Apa kabarmu sekarang?
Itulah kalimat yang selalu ingin kutanyakan kepadamu. Tiga bulan menghilang, sungguh bukan waktu yang sebentar. Selama itu pula perasaanku terpasung antara rasa sakit, rindu, gamang, dan sejumlah hal yang nyaris tak pernah membuatku bahagia. Aku limbung dibuatnya. Hanya pada sepertiga malam aku bisa lebih tenang karena ada Dia, pemilik rindu ini, yang bisa kujadiakn tempat pengaduan semuanya. Doa-doa itu terus mengalir untuk orang-orang tercinta, pun untuk dirimu, tentu saja.

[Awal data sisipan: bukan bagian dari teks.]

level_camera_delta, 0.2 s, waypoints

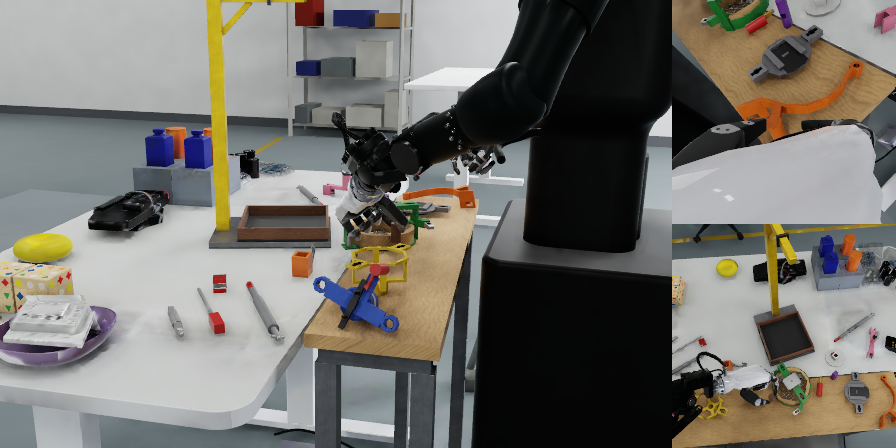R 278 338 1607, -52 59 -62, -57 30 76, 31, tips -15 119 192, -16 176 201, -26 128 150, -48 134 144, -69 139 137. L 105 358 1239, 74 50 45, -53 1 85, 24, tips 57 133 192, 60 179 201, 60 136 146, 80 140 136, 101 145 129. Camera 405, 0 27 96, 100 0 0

Sebenarnya, aku bisa saja mengirimmu sebuah email. Bertanya kabar, basa-basi, membanyol seperti dahulu untuk memperingan suasana, melupakan email malapetaka tempo hari, lalu menjelaskan duduk persoalan yang sesungguhnya. Tapi, pikiranku tak cukup kuat untuk meyakinkan bahwa keadaan akan tambah lebih baik. Alih-alih akan menjadi dosa yang tak terampuni. Aku tak ingin kau membenciku seumur hidupmu. Itu pun bila kau membalas emailku. Tapi, kenyataan berbicara lain, kau menghilang begitu saja.
Bila kukatakan semuanya, aku tidak yakin kau bisa tegar menghadapi kabar buruk ini. Maaf, bukan meremehkanmu. Tapi, aku sudah mengalaminya lebih dulu. Dan aku tak ingin kau menjadi korban setelahku. Ngilu rasanya hati ini.
Sudah pasti kau tak akan menangis meratap-ratap karena kau lelaki. Pun, dari sisi penampilan, bahkan kau sangat bisa menjaga ritme antara rona wajah dan perasaanmu. Kau bisa membanyol meski sedang punya masalah besar. Itu pelajaran berarti bagiku, bahwa meski perasaan kita sedang sakit tak ada alasan untuk berlarut-larut dalam derita.
Namun, kepribadianmu yang riang gembira itu lambat-laun mulai memudar dari pikiranku. Pikiran itu timbul ketika kau tak lagi membalas emailku. Email terakhir kali hanya kau balas dengan kalimat singkat dan tampak tertekan. “Ya, terima kasih,” begitu kau menulis.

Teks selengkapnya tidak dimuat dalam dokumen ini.